15 ottobre 2008 Nessun commento
Il Moto Club Le Aquile di Palermo il 28 di Settembre 2008 con il patrocinio dei Comuni ricadenti nel circuito motociclistico (Cerda, Caltavuturo, Polizzi Generosa, Collesano e Campofelice di Roccella) ha organizzato la Rievocazione Storica Motociclistica denominata “2° Moto Targa Vincenzo Florio”.

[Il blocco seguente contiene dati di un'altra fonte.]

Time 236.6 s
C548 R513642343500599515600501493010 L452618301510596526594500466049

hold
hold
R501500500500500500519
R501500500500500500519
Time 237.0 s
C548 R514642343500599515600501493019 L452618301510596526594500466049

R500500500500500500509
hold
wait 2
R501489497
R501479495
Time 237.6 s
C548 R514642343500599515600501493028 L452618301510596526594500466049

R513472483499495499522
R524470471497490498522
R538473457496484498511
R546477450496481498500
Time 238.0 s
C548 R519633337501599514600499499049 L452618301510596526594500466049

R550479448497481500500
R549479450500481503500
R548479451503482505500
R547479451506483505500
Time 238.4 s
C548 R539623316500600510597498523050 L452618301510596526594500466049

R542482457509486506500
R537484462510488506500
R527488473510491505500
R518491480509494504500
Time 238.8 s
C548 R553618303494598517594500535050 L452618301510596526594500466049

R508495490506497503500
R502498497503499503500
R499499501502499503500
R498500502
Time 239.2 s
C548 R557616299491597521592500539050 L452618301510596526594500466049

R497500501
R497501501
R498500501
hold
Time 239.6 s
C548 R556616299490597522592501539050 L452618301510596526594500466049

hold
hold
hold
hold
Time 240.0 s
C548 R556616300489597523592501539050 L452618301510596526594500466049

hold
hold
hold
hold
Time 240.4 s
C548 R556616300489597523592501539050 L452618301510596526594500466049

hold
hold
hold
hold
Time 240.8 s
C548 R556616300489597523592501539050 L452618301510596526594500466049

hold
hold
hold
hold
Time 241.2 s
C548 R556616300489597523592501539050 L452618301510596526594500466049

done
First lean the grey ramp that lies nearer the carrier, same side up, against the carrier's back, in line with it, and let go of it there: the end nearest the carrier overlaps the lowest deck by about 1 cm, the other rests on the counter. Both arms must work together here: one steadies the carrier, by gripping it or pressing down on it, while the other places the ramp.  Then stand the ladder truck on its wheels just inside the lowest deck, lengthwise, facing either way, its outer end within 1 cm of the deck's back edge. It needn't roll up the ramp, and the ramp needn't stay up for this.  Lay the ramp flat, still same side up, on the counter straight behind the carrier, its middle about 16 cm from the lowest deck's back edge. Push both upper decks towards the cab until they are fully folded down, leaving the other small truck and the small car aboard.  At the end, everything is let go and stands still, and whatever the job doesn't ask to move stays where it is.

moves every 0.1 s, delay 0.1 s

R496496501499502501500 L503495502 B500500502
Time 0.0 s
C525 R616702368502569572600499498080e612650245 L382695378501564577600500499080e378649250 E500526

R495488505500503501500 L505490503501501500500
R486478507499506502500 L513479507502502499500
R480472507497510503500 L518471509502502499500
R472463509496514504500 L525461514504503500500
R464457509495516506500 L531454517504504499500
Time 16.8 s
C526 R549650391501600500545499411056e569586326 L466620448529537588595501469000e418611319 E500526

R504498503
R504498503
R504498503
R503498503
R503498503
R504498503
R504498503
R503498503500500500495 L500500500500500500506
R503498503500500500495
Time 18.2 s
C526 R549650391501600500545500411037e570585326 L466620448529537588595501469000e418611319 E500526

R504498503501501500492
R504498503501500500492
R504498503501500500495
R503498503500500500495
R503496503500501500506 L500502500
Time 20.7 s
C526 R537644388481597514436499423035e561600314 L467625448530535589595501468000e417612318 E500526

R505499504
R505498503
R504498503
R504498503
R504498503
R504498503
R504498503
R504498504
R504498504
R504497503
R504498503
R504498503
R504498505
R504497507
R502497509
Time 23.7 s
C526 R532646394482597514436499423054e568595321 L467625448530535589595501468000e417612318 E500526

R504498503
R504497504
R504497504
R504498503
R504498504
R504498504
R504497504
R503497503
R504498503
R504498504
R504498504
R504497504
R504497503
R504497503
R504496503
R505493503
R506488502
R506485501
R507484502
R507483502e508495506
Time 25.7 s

Alle 08,30 i motociclisti provenienti da ogni parte della Sicilia con bellissime moto d’epoca si sono dati appuntamento alle storiche tribune di Floriopoli (CERDA) per ripercorrere il tortuoso medio circuito delle Madonie di 108 Km che negli anni venti fù attraversato da temerari piloti del calibro di Oreste Malvisi su Harley Davidson (vincitore assoluto della prima gara del 1920), Ernesto Barraja su Bianchi, Mazzola, Vannoni e Pillitteri su Motosacoche, diedero vita ad appassionanti competizioni.
Sin dalle prime ore del mattino le tribune di Cerda sono state animate dalla presenza di un gran numero di semplici appassionati che hanno voluto ammirare e fotografare le splendide moto presenti al raduno e di motociclisti possessori di moto storiche e d’epoca protagoniste delle gare

motociclistiche che si disputavano negli anni passati.

(clicca sulle foto per ingrandirle)
Presenti alla partenza una splendida Ganna Racing 175 del 1929 ben conservata e resa ancora più bella dai segni del tempo, una Moto Guzzi Sport 15, una rarissima Moto Guzzi Condor 500, una Gilera Saturno 500, una splendida Morini 175 del 1956 con allestimento da corsa, una Moto Guzzi V7, una bellissima BMW con sidecar degli anni ’30.
Si facevano ammirare una splendida BMW R12 750 del 1936 alla prima uscita dopo un paziente restauro, una Norton 16 H 500 del 1937, una Sertum 500 MCN del 1940, un Benelli 500 del 1940, una Moto Guzzi Airone Sport del 1952 ed un restauratissimo Motom Delfino 163 c.c del 1954. Si potevano ammirare anche diversi esemplari di Vespa e Lambretta degli anni ’50 e ’60.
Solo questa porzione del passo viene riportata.